Orwell escreveu Memória de Livraria em 1936. Não deixa de ser um alento: se achamos que a falta de interesse em literatura é uma praga do século XXI, ele já o reconhecia ainda antes da Segunda Guerra. Todos os escritores de distopia estavam errados e Orwell já pressentia a verdade. Esse negócio de proibir livros é coisa do passado. Pressupõe sua importância. O autor de 1984 já vislumbrava, em 1936, a verdadeira distopia; a mais cruel de todas: um futuro em que isso não será necessário - será algo como proibir vodca em um mundo de abstêmios.
Lembrei-me da data porque, nos últimos dias, foi publicado mais um texto sobre a morte do romance (seria ele algo datado, incompatível com o século XXI?). No entanto, também estamos diante de uma explosão adolescente de narrativas distópicas, que chegam às telas quase que simultaneamente às livrarias.
O sucesso atual do gênero surpreenderia Otto Maria Carpeaux, que não apreciava Orwell, nem aquilo que chamava de "literatura de Desespero da Esquerda". Segundo ele, "só se pode esperar que a obra perca, com o tempo, a atualidade para ficar, enfim esquecida". Talvez, para além de uma visão excessivamente crítica do escritor, Carpeaux sofresse de uma visão excessivamente otimista do mundo - e da esquerda.
Orwell é mais conhecido no Brasil pela sua ficção - 1984 e Revolução dos Bichos - mas era também um grande ensaísta e nome cativo (lá fora) e Daniel Piza resmungava que as escolas de jornalismo ignoram sua existência. Ele editou Dentro da Baleia e outros ensaios, publicado pela Companhia das Letras. Num desses textos, Orwell diz:
Quando eu trabalhava num sebo - que, para quem nunca trabalhou num, é muito fácil imaginar como uma espécie de paraíso onde encantadores senhores idosos folheiam livros sem cessar em meio a fólios encadernados em couro de bezerro -, o que mais me impressionava era a raridade de pessoas de fato dadas à leitura. Nossa livraria dispunha de um estoque excepcionalmente interessante, no entanto duvido que dez por cento dos fregueses soubessem distinguir um livro bom de um ruim. Pretensos entendidos em primeiras edições eram bem mais comuns do que amantes da literatura, mas estudantes orientais que pechinchavam livros didáticos baratos eram ainda mais comuns, e mulheres indecisas em busca de presentes de aniversário para sobrinhos eram, de todos, as mais comuns. Muitas das pessoas que nos procuravam eram do tipo que seria inconveniente em qualquer lugar, mas que encontrava oportunidades especiais numa livraria.
Orwell escreveu Memória de Livraria em 1936. Não deixa de ser um alento: se achamos que a falta de interesse em literatura é uma praga do século XXI, ele já o reconhecia ainda antes da Segunda Guerra.
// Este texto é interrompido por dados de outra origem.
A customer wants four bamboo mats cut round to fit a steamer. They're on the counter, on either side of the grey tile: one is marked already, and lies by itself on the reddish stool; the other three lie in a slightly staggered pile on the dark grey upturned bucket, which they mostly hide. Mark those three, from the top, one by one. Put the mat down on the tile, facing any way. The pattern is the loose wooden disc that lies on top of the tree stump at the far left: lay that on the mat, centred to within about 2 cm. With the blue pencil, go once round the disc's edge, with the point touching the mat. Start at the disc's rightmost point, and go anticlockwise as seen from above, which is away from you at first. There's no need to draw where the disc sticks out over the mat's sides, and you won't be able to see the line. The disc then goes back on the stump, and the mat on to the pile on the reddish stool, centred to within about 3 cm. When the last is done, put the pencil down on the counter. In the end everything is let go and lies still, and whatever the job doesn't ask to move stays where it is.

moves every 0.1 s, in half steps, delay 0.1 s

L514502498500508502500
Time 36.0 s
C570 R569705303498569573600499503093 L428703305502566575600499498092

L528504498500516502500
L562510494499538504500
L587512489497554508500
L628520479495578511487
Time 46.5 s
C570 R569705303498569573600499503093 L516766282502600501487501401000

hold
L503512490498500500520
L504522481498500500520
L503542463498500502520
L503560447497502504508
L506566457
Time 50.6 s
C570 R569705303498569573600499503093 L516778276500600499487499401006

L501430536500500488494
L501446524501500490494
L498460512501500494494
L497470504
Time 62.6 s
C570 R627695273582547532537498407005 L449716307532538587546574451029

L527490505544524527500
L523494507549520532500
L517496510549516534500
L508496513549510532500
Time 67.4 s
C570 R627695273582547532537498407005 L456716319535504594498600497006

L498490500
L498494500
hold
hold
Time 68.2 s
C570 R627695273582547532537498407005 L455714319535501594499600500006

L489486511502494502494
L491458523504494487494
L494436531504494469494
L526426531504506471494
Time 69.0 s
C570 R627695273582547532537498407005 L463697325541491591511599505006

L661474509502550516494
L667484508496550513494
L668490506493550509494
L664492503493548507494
Todos os escritores de distopia estavam errados e Orwell já pressentia a verdade. Esse negócio de proibir livros é coisa do passado. Pressupõe sua importância. O autor de 1984 já vislumbrava, em 1936, a verdadeira distopia; a mais cruel de todas: um futuro em que isso não será necessário - será algo como proibir vodca em um mundo de abstêmios.